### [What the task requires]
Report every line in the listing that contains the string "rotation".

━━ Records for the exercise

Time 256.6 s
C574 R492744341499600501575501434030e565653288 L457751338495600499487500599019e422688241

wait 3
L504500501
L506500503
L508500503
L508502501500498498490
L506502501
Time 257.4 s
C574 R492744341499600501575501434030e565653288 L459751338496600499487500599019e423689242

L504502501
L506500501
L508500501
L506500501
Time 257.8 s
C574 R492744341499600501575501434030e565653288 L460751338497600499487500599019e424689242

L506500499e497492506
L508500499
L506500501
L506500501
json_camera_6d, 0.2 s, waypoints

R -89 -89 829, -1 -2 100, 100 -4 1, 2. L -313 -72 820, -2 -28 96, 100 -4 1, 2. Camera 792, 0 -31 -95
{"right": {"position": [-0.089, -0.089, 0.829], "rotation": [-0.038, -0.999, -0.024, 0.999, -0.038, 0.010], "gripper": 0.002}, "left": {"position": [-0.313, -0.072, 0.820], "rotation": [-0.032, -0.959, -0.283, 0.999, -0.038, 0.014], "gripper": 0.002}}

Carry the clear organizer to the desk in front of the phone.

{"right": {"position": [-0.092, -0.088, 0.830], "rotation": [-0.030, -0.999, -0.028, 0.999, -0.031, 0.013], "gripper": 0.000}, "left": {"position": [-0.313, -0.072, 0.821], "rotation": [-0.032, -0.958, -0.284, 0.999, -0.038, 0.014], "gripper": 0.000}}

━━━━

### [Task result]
{"right": {"position": [-0.089, -0.089, 0.829], "rotation": [-0.038, -0.999, -0.024, 0.999, -0.038, 0.010], "gripper": 0.002}, "left": {"position": [-0.313, -0.072, 0.820], "rotation": [-0.032, -0.959, -0.283, 0.999, -0.038, 0.014], "gripper": 0.002}}
{"right": {"position": [-0.092, -0.088, 0.830], "rotation": [-0.030, -0.999, -0.028, 0.999, -0.031, 0.013], "gripper": 0.000}, "left": {"position": [-0.313, -0.072, 0.821], "rotation": [-0.032, -0.958, -0.284, 0.999, -0.038, 0.014], "gripper": 0.000}}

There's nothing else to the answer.